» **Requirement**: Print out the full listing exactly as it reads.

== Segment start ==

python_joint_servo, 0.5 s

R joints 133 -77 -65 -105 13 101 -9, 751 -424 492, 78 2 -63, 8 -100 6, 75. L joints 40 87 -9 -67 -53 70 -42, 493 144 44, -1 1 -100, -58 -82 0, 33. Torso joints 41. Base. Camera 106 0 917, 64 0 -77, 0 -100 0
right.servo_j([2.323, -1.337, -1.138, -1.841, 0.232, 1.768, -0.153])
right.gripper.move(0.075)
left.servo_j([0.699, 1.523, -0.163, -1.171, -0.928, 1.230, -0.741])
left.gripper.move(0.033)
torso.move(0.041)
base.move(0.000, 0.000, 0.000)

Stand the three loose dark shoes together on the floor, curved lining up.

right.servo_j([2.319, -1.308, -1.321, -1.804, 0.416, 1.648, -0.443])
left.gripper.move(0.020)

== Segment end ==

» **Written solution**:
python_joint_servo, 0.5 s

R joints 133 -77 -65 -105 13 101 -9, 751 -424 492, 78 2 -63, 8 -100 6, 75. L joints 40 87 -9 -67 -53 70 -42, 493 144 44, -1 1 -100, -58 -82 0, 33. Torso joints 41. Base. Camera 106 0 917, 64 0 -77, 0 -100 0
right.servo_j([2.323, -1.337, -1.138, -1.841, 0.232, 1.768, -0.153])
right.gripper.move(0.075)
left.servo_j([0.699, 1.523, -0.163, -1.171, -0.928, 1.230, -0.741])
left.gripper.move(0.033)
torso.move(0.041)
base.move(0.000, 0.000, 0.000)

Stand the three loose dark shoes together on the floor, curved lining up.

right.servo_j([2.319, -1.308, -1.321, -1.804, 0.416, 1.648, -0.443])
left.gripper.move(0.020)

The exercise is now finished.